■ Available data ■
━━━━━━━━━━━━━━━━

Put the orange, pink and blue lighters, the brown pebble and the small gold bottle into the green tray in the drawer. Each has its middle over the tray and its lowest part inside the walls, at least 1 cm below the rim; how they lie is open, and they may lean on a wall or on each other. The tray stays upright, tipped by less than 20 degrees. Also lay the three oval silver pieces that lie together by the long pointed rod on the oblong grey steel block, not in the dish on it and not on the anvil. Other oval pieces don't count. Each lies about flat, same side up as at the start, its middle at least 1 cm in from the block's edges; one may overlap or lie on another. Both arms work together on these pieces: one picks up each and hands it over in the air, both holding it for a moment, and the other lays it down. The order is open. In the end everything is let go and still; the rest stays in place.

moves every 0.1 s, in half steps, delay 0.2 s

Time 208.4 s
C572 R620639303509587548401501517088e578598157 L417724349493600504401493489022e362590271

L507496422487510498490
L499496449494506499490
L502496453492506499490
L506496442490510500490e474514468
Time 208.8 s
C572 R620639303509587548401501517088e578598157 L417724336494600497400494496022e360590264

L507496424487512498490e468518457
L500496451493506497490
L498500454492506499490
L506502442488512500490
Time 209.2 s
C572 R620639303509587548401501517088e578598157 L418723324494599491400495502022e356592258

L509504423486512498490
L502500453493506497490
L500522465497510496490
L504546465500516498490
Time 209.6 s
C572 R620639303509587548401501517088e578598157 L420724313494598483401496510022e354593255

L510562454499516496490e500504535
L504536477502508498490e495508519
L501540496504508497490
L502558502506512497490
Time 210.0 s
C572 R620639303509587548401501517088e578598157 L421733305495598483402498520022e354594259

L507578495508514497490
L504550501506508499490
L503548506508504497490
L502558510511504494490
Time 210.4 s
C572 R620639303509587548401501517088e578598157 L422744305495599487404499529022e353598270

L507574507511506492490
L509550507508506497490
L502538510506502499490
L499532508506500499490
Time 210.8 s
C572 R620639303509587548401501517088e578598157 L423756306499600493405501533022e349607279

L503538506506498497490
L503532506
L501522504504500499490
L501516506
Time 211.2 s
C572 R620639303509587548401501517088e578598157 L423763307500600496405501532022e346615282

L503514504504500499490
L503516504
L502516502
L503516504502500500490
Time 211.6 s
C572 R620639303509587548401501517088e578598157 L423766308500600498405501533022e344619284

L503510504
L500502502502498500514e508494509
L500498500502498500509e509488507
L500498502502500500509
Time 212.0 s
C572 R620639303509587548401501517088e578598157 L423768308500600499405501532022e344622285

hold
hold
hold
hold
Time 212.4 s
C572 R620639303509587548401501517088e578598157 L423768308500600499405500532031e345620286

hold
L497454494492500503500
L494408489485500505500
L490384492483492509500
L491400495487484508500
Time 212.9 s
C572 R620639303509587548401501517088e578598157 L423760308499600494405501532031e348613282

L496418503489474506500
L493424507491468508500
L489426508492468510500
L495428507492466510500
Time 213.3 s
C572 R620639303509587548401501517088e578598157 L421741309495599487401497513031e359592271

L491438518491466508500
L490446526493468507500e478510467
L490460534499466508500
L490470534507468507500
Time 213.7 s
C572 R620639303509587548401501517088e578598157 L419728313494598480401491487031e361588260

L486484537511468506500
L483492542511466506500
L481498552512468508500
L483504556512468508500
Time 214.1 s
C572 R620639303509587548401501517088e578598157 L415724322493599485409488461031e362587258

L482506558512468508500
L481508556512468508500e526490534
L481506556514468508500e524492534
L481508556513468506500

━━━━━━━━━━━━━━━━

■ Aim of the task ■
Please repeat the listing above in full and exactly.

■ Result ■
Put the orange, pink and blue lighters, the brown pebble and the small gold bottle into the green tray in the drawer. Each has its middle over the tray and its lowest part inside the walls, at least 1 cm below the rim; how they lie is open, and they may lean on a wall or on each other. The tray stays upright, tipped by less than 20 degrees. Also lay the three oval silver pieces that lie together by the long pointed rod on the oblong grey steel block, not in the dish on it and not on the anvil. Other oval pieces don't count. Each lies about flat, same side up as at the start, its middle at least 1 cm in from the block's edges; one may overlap or lie on another. Both arms work together on these pieces: one picks up each and hands it over in the air, both holding it for a moment, and the other lays it down. The order is open. In the end everything is let go and still; the rest stays in place.

moves every 0.1 s, in half steps, delay 0.2 s

Time 208.4 s
C572 R620639303509587548401501517088e578598157 L417724349493600504401493489022e362590271

L507496422487510498490
L499496449494506499490
L502496453492506499490
L506496442490510500490e474514468
Time 208.8 s
C572 R620639303509587548401501517088e578598157 L417724336494600497400494496022e360590264

L507496424487512498490e468518457
L500496451493506497490
L498500454492506499490
L506502442488512500490
Time 209.2 s
C572 R620639303509587548401501517088e578598157 L418723324494599491400495502022e356592258

L509504423486512498490
L502500453493506497490
L500522465497510496490
L504546465500516498490
Time 209.6 s
C572 R620639303509587548401501517088e578598157 L420724313494598483401496510022e354593255

L510562454499516496490e500504535
L504536477502508498490e495508519
L501540496504508497490
L502558502506512497490
Time 210.0 s
C572 R620639303509587548401501517088e578598157 L421733305495598483402498520022e354594259

L507578495508514497490
L504550501506508499490
L503548506508504497490
L502558510511504494490
Time 210.4 s
C572 R620639303509587548401501517088e578598157 L422744305495599487404499529022e353598270

L507574507511506492490
L509550507508506497490
L502538510506502499490
L499532508506500499490
Time 210.8 s
C572 R620639303509587548401501517088e578598157 L423756306499600493405501533022e349607279

L503538506506498497490
L503532506
L501522504504500499490
L501516506
Time 211.2 s
C572 R620639303509587548401501517088e578598157 L423763307500600496405501532022e346615282

L503514504504500499490
L503516504
L502516502
L503516504502500500490
Time 211.6 s
C572 R620639303509587548401501517088e578598157 L423766308500600498405501533022e344619284

L503510504
L500502502502498500514e508494509
L500498500502498500509e509488507
L500498502502500500509
Time 212.0 s
C572 R620639303509587548401501517088e578598157 L423768308500600499405501532022e344622285

hold
hold
hold
hold
Time 212.4 s
C572 R620639303509587548401501517088e578598157 L423768308500600499405500532031e345620286

hold
L497454494492500503500
L494408489485500505500
L490384492483492509500
L491400495487484508500
Time 212.9 s
C572 R620639303509587548401501517088e578598157 L423760308499600494405501532031e348613282

L496418503489474506500
L493424507491468508500
L489426508492468510500
L495428507492466510500
Time 213.3 s
C572 R620639303509587548401501517088e578598157 L421741309495599487401497513031e359592271

L491438518491466508500
L490446526493468507500e478510467
L490460534499466508500
L490470534507468507500
Time 213.7 s
C572 R620639303509587548401501517088e578598157 L419728313494598480401491487031e361588260

L486484537511468506500
L483492542511466506500
L481498552512468508500
L483504556512468508500
Time 214.1 s
C572 R620639303509587548401501517088e578598157 L415724322493599485409488461031e362587258

L482506558512468508500
L481508556512468508500e526490534
L481506556514468508500e524492534
L481508556513468506500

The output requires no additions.